U.S. employers remain confident in their hiring plans as they embark on a new year, according to CareerBuilder’s annual job forecast. Thirty-six percent of employers plan to add full-time, permanent employees in 2016, the same as 2015. Nearly half of employers (47%) plan to hire temporary or contract workers. Workers can also expect to see higher starting salaries, more teens in internships, more women and minorities in leadership, and more opportunities to move from low-skill to high-skill jobs, among other trends.
“On average, the U.S. has added 200,000 jobs each month over the last two years, and we expect 2016 to produce similar results, if not better,” said Matt Ferguson, CEO of CareerBuilder and co-author of The Talent Equation. “The market is also showing signs of broader wage pressure. While employers have been more willing to pay a premium for high-skill labor, they now have to pay more competitive wages for entry-level positions. Workers are gaining leverage.”
Full-time, permanent hiring
While more than a third of employers are increasing full-time, permanent headcount, 45% anticipate no change. One in ten employers (10%) plan to decrease staff levels, while 9% are unsure of their hiring plans.
Comparing industries, financial services (46%), information technology (44%), and health care1 (43%) are expected to outperform the national average for employers adding full-time staff. Manufacturing (37%) is expected to mirror the national average.
Temporary and contract hiring
Employers are also optimistic about temporary employment. Forty-seven percent reported they will add temporary or contract workers in 2016, up slightly from 46% last year.
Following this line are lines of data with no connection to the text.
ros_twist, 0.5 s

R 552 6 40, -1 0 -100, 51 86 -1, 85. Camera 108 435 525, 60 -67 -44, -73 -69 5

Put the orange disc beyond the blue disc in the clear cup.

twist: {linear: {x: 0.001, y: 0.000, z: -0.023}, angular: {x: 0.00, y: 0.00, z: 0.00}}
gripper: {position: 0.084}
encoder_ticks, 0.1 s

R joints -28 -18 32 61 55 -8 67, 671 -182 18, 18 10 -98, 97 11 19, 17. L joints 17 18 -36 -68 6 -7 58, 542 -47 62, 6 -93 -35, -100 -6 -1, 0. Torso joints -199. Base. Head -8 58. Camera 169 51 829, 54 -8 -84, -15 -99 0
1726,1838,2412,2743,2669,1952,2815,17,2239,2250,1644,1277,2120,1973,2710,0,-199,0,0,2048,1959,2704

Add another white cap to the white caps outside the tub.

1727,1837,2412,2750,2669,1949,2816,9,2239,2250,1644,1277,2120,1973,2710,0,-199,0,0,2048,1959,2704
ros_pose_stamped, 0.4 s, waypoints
Of these employers, 58% plan to transition some temporary or contract workers into permanent roles in 2016.
Hot areas for hiring
Of the employers who plan to increase the number of full-time employees in the new year, the top areas they’ll be recruiting for include:
- Customer service—32%
- Information technology—29%
- Business development—16%
Small business hiring
Small business managers are feeling better about their financial prospects in 2016 and are looking to expand their staff.
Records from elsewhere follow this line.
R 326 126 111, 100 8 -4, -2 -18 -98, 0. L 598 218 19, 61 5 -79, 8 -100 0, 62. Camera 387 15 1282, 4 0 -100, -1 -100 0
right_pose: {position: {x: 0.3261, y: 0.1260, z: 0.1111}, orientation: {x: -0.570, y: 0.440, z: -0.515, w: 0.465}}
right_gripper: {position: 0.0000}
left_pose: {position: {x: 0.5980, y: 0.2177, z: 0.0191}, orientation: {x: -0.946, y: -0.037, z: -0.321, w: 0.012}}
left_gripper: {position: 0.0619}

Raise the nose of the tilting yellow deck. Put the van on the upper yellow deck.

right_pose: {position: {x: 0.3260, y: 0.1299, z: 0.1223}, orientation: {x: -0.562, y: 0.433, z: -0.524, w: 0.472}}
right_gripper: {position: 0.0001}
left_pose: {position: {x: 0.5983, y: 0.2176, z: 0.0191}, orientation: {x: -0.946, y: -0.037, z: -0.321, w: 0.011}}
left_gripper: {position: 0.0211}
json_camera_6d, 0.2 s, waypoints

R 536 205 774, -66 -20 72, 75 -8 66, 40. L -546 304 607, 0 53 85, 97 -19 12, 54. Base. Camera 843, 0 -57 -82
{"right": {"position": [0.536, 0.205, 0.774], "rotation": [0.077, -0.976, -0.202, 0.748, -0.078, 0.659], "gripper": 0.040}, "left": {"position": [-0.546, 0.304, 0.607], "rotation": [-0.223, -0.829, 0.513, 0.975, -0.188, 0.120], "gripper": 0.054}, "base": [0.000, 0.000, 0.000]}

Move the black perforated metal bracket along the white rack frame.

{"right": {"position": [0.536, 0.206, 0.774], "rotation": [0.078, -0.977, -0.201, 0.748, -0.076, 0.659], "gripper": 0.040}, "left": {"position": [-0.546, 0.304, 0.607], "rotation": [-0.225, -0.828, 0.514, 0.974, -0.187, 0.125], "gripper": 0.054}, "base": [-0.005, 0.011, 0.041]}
- Of businesses with 50 or fewer employees, 27% plan to hire full-time, permanent employees, up from 20% last year.
- Of those with 250 or fewer employees, 33% plan to hire full-time, permanent employees, up from 29% last year.
Among larger companies with more than 500 employees, 42% plan to add full-time, permanent employees, on par with last year (43%).
Hiring by region
At 42%, the West has the highest percentage of employers expecting to add full-time, permanent headcount, followed by the South (36%), Midwest (34%), and Northeast (30%). However, the West also houses the highest percentage of employers expecting to decrease staff, at 12%, compared to 10% in the Northeast and Midwest, and 9% in the South.
Five trends to watch in the New Year
Looking at key trends that will help shape the employment landscape in 2016, several are tied to higher competition for talent, innovation in sourcing and developing high-skill workers, and a push for more diversity in leadership.
- Opening new doors for low-skill workers—Many employers are concerned with a growing skills gap (63%) and report extended vacancies within their organizations (48%). Thirty-three percent of employers plan to hire low-skill workers and invest in training them for high-skill jobs in 2016.
- Hiring younger interns—To encourage the next generation to pursue STEM-related fields (science, technology, engineering, and math) and other in-demand areas, employers are building relationships with students at an early age. One quarter (25%) plan to hire high school students as interns over the next 12 months.
- Increasing wages at all levels—To retain and attract top performers, 83% of employers plan to increase compensation for existing employees—on par with 82% last year—while 66% will offer higher starting salaries for new employees—up from 64% last year.
- Reaching beyond U.S. borders—Employers will continue to look at talent pools outside the U.S. to help fill labor deficits. Nearly one in five (19%) say they will hire workers with H-1B visas in 2016, which will enable them to employ temporarily foreign-born workers for specialized occupations.
- Diversifying management—Companies are expanding demographics in their company leadership. Fifty-five percent of employers plan to hire or promote more women for management roles, and 53% plan to do the same for diverse workers. Forty-seven percent of employers plan to promote workers under the age of 30 into management roles.